Based on the information given, answer the following:

1. Accounts Receivable balance as of December 31, 2020


2. Allowance for Doubtful Accounts, December 31, 2020
3. Net realizable value, December 31, 2020
4. Doubtful Accounts Expense for 2020.
Exercise 3 – 5

On January 1, 2020, Frank Co. received a 14%, three-year note from a customer.

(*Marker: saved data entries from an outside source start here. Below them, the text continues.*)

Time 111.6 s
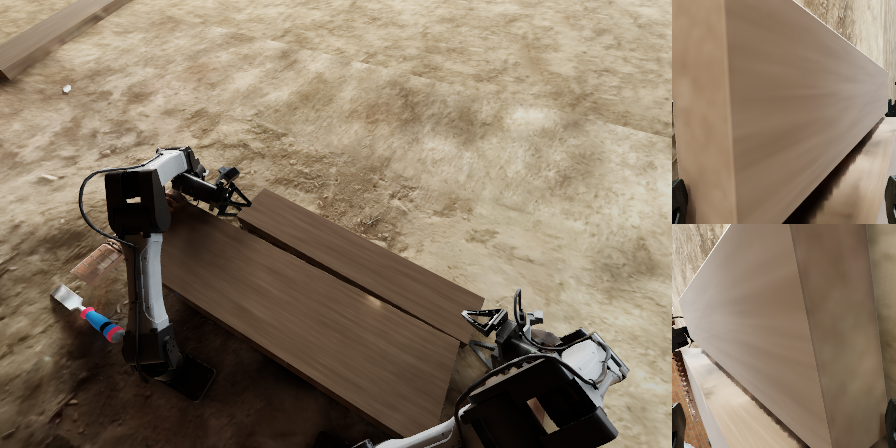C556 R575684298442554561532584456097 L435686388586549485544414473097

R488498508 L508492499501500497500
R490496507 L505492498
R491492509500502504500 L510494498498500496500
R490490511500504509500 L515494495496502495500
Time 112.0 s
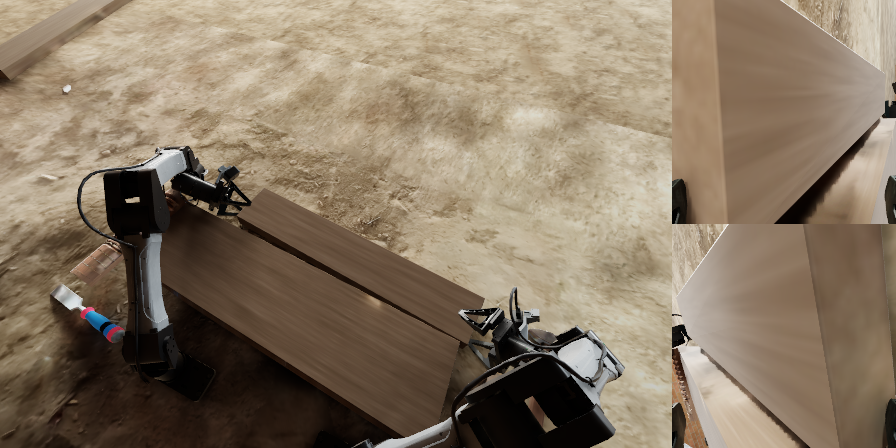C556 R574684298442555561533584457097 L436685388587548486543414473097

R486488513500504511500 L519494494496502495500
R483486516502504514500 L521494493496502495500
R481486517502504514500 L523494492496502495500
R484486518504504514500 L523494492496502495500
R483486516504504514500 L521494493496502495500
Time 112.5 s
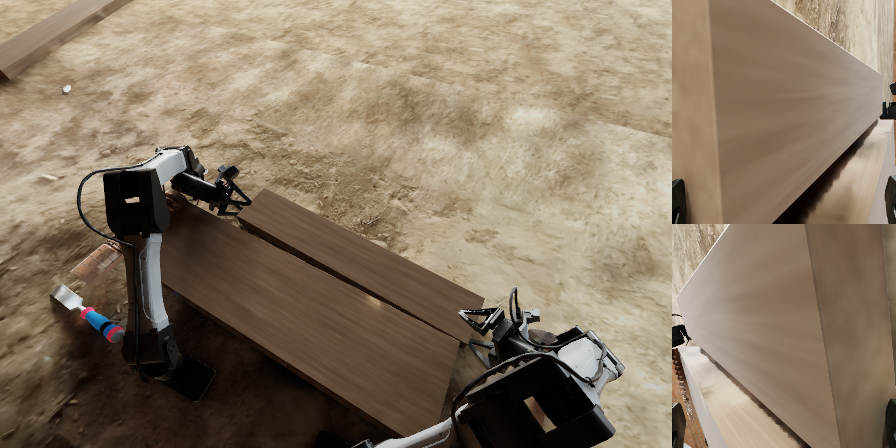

The
interest on the note is paid every June 30 and December 31. The note has a face value of
₱1,000,000. The effective rate applicable on the note is 12%.

1. Determine the initial amount of the note.


2. Prepare an amortization table to show the balance of the note at the end of each reporting
period from 2020 to 2022.
3. Compute for the interest income recognized by Frank during each period from 2020 to 2022.
Exercise 3 – 6

Accounts receivable balance of Skinner Co. on December 31, 2019 was ₱1,200,000.
Pertinent information regarding the company’s credit sales and accounts receivable in 2020 and
2021 follows:

2020 2021
Accounts receivable, December 31 ₱ 1,300,000 ₱ 1,700,000
Credit sales 22,500,000 21,600,000

1. Compute for the accounts receivable turnover in 2020 and 2021.


2. Compute for the average collection period in 2020 and 2021.
Exercise 3 – 4

On January 1, 2020, James Co. received a 10%, five year note from a customer. Interest is
paid every December 31. The note has a face value of ₱12,000,000. The effective rate on the date
of the receipt of the note was 12%

1. Determine the initial amount of the note.


2. Prepare an amortization table to show the balance of the note at the end of each reporting
period from 2020 to 2024.
3. Compute for the interest income recognized by James during each period from 2020 to 2024.